DJ Judge Approves $861M JP Morgan Settlement With Lehman Trustee
By Joseph Checkler
Of DOW JONES DAILY BANKRUPTCY REVIEW
A judge on Thursday approved a settlement that calls for J.P. Morgan Chase & Co. (JPM) to pay $861 million in cash and securities to customers of Lehman Brothers Holdings Inc.'s (LEHMQ) liquidating U.S. broker-dealer business.
Judge James Peck of U.S. Bankruptcy Court in Manhattan signed off on the settlement, the largest to date reached by James W. Giddens, the trustee winding down Lehman's U.S. brokerage.
"I'm satisfied that this is indeed an excellent result," Peck said of the "complicated settlement." He added, "This is obviously a very substantial step forward of the LBI liquidation." LBI is the brokerage subsidiary, Lehman Brothers Inc.
Hughes Hubbard & Reed LLP's Jeffrey Coleman, a lawyer for the trustee, said the avoidance of long litigation and the fact that most of the money will be paid in cash made it a great deal.
"The court's approval of the J.P. Morgan agreement marks a milestone in the administration of the LBI Estate to recover assets to pay customer claims," Giddens, also a Hughes Hubbard & Reed partner, said in a statement.
Former Lehman customers will receive all of the $861 million, $755 million of which is in cash. No parties objected to the settlement.
The deal largely settles the outstanding claims the trustee has against J.P. Morgan but doesn't affect disputes between J.P. Morgan and Lehman Brothers Holdings. The holding company and J.P. Morgan are embroiled in two pending multibillion-dollar lawsuits.
The settlement, announced in April, came after the conclusion of the trustee's two-year investigation into J.P. Morgan's actions as the principal clearing bank for Lehman's broker-dealer business.
The assets J.P. Morgan will turn over predominately come from cash and securities held in Lehman brokerage accounts that the bank had set aside pending a resolution with the trustee, J.P. Morgan said in a statement.
The settlement "will have no material financial impact" on the bank, J.P. Morgan said back in April.
According to court papers, much of the trustee's claims against J.P. Morgan stem from securities the bank held but didn't liquidate following Lehman Brothers' collapse.
J.P. Morgan disagreed with some of the trustee's findings but consented to turning over most of those funds in order to settle the dispute.
The trustee controls a $20 billion pool of assets, but how those funds will be divided between the broker-dealer's estate and customers is still to be determined.

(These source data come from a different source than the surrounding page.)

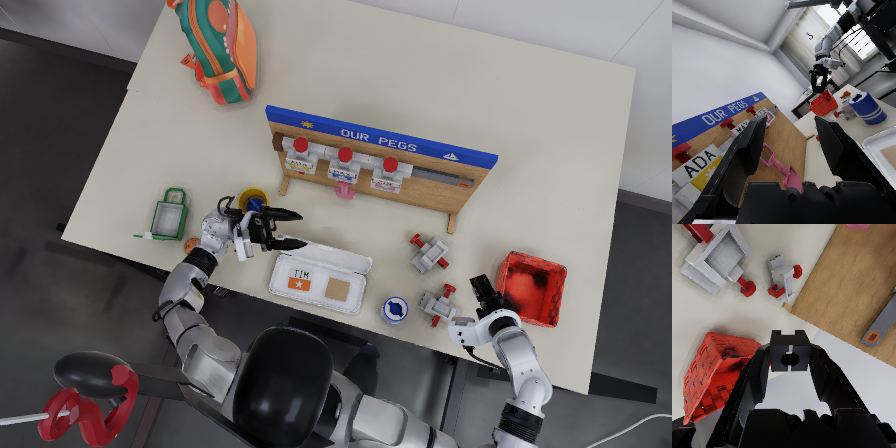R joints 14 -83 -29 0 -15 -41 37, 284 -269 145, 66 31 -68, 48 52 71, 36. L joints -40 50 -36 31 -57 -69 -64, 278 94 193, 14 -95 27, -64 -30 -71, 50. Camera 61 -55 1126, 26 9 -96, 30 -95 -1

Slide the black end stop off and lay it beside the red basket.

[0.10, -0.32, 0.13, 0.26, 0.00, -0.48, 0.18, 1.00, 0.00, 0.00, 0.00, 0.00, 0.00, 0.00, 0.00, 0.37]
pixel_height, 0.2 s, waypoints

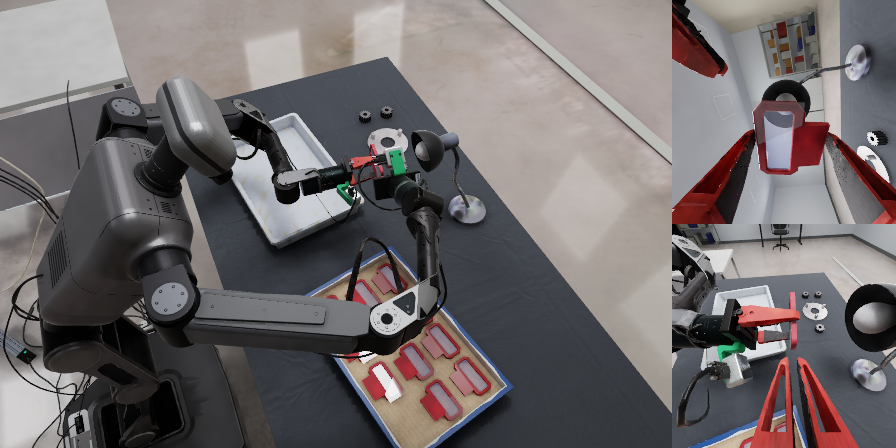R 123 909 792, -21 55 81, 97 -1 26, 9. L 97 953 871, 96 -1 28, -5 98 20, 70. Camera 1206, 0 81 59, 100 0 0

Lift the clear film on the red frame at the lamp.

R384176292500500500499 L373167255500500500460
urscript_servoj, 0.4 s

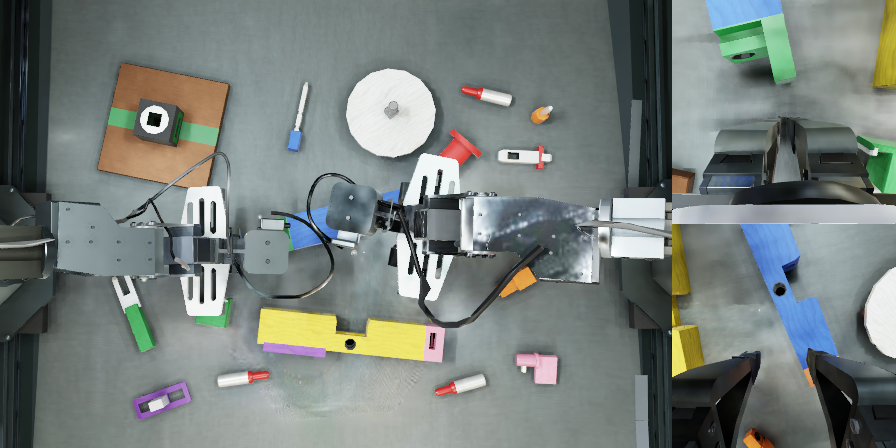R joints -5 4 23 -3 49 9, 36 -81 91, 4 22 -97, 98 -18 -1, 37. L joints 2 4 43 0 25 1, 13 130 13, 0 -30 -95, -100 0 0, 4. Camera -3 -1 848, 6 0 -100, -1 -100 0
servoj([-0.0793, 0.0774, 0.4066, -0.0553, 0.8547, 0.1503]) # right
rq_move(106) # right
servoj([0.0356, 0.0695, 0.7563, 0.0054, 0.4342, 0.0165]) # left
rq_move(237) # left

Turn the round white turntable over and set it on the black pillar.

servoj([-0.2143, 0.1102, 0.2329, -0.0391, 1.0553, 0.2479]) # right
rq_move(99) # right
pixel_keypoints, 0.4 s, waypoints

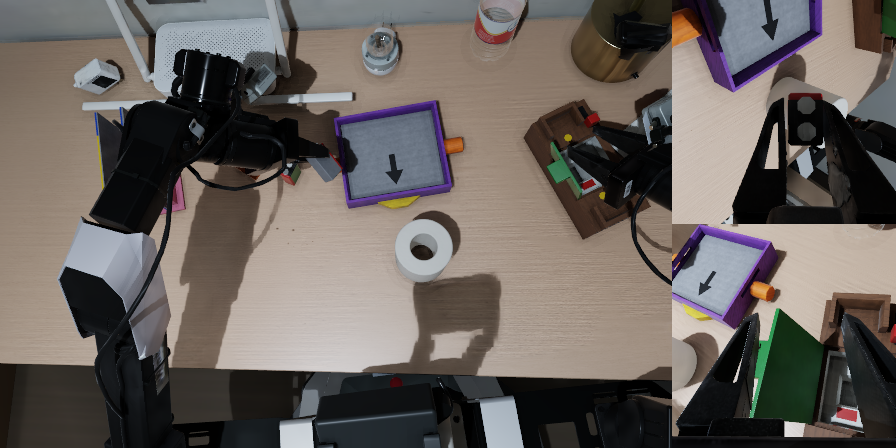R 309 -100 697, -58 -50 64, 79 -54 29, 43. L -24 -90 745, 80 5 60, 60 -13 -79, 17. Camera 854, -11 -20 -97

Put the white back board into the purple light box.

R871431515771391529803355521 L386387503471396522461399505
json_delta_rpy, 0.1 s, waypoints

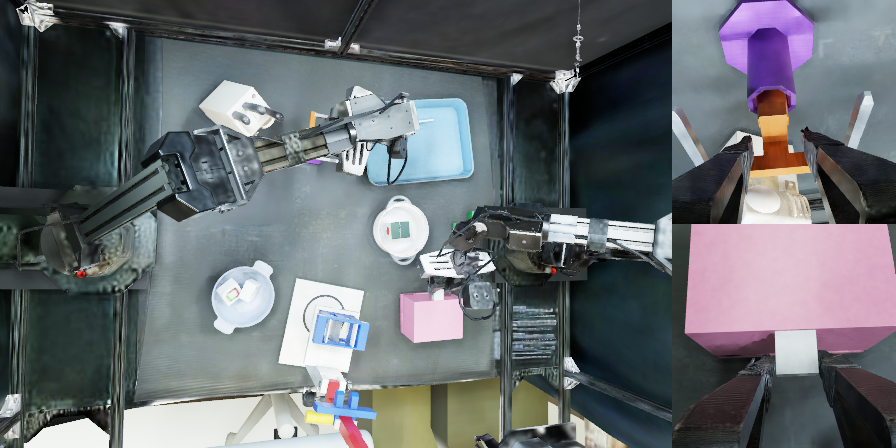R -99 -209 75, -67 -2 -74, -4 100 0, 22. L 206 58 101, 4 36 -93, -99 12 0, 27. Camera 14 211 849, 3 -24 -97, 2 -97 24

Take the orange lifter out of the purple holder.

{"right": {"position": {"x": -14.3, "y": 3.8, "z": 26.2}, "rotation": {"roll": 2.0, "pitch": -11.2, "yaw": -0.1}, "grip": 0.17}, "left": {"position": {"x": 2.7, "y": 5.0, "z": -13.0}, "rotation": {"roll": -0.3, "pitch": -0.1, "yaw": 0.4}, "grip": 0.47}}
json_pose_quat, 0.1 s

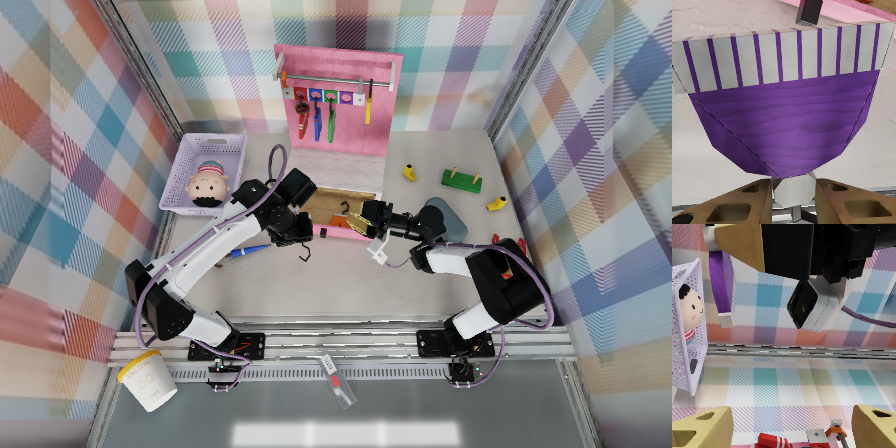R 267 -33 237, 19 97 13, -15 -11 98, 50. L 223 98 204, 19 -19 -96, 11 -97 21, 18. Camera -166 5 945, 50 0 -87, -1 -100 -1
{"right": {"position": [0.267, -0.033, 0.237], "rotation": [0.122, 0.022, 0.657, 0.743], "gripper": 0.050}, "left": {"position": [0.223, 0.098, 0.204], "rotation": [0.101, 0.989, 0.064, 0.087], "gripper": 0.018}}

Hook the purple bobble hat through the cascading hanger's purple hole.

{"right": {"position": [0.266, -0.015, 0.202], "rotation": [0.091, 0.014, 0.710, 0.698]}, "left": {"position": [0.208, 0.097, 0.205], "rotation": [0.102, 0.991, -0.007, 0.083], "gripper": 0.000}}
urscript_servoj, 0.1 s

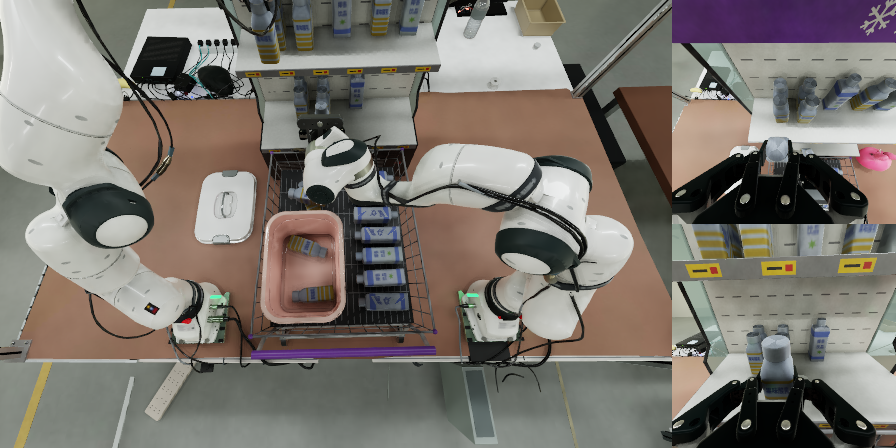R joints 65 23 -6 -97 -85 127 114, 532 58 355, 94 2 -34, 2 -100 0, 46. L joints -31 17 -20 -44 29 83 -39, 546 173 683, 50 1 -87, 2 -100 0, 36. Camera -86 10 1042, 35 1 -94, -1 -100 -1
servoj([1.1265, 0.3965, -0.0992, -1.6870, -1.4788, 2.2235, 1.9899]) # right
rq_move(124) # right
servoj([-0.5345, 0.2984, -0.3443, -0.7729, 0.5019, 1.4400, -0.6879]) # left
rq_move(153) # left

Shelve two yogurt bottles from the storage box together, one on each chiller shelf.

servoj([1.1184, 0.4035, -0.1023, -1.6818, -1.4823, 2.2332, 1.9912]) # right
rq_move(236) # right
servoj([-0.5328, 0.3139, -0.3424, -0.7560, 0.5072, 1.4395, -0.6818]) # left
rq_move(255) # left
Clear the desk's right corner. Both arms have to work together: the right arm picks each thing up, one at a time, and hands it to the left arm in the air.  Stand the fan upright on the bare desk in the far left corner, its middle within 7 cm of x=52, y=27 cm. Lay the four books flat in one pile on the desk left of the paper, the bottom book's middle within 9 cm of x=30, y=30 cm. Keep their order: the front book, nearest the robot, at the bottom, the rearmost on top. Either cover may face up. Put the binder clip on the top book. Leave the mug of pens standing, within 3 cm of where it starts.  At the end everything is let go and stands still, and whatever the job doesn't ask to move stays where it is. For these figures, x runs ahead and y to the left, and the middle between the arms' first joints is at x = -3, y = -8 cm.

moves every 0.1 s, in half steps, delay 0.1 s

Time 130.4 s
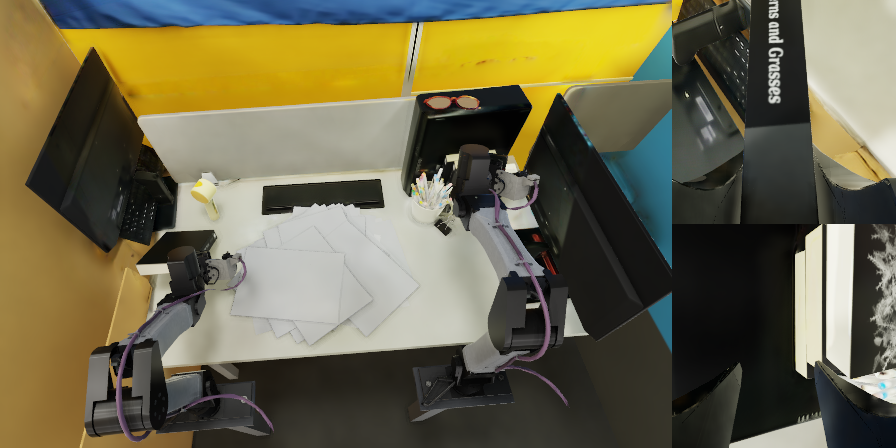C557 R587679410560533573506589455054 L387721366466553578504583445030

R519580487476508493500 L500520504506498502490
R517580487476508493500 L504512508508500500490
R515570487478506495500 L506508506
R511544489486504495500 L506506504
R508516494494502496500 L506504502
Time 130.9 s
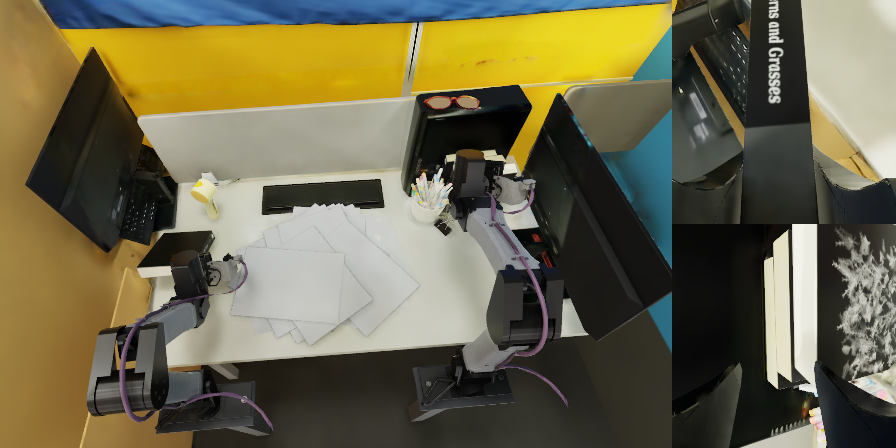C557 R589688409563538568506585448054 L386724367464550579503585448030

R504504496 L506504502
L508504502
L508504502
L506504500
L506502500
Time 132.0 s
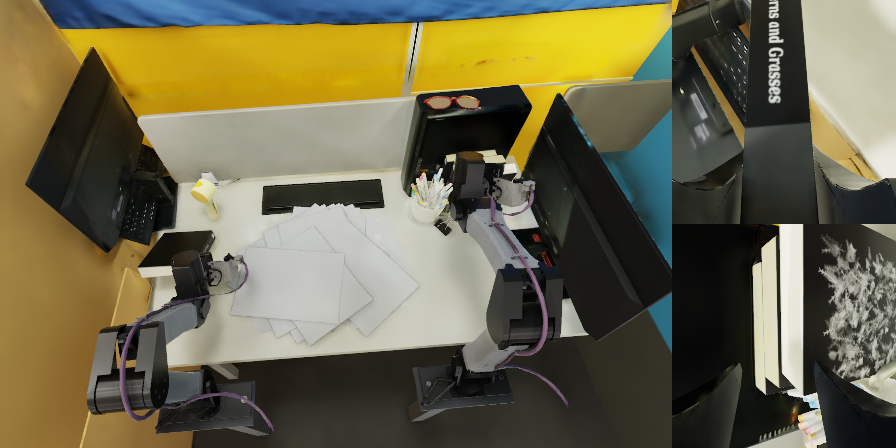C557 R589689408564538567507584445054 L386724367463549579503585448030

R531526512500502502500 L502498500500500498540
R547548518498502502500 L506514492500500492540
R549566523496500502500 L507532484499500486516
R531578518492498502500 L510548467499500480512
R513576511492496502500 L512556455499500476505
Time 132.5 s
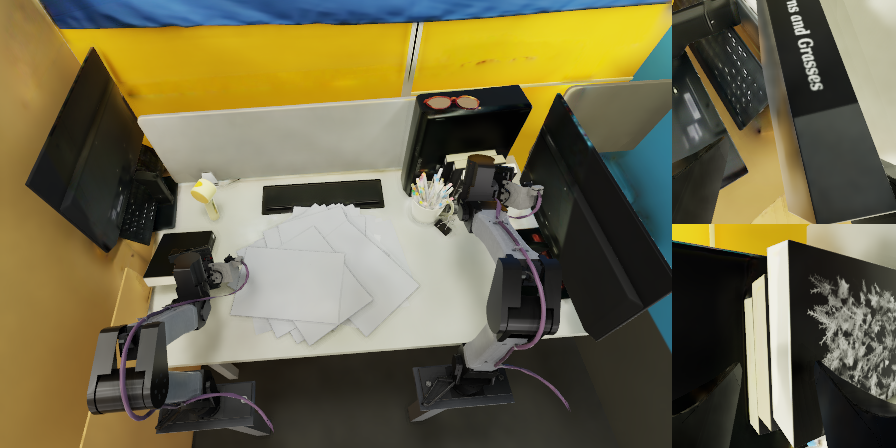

Giddens is winding down Lehman's broker-dealer business under the authority of the Securities Investor Protection Corp., which governs the liquidation of failed brokerage firms.
His team has transferred some 110,000 brokerage accounts with a value of more than $92 billion out of Lehman Brothers following the investment bank's collapse in 2008. The bulk of the Lehman customer accounts, with assets of more than $40 billion, have been transferred to Barclays PLC.
The broker-dealer's bankruptcy case is being administered separately from Lehman Brothers Holdings' Chapter 11 proceeding.
(Dow Jones Daily Bankruptcy Review covers news about distressed companies and those under bankruptcy protection.)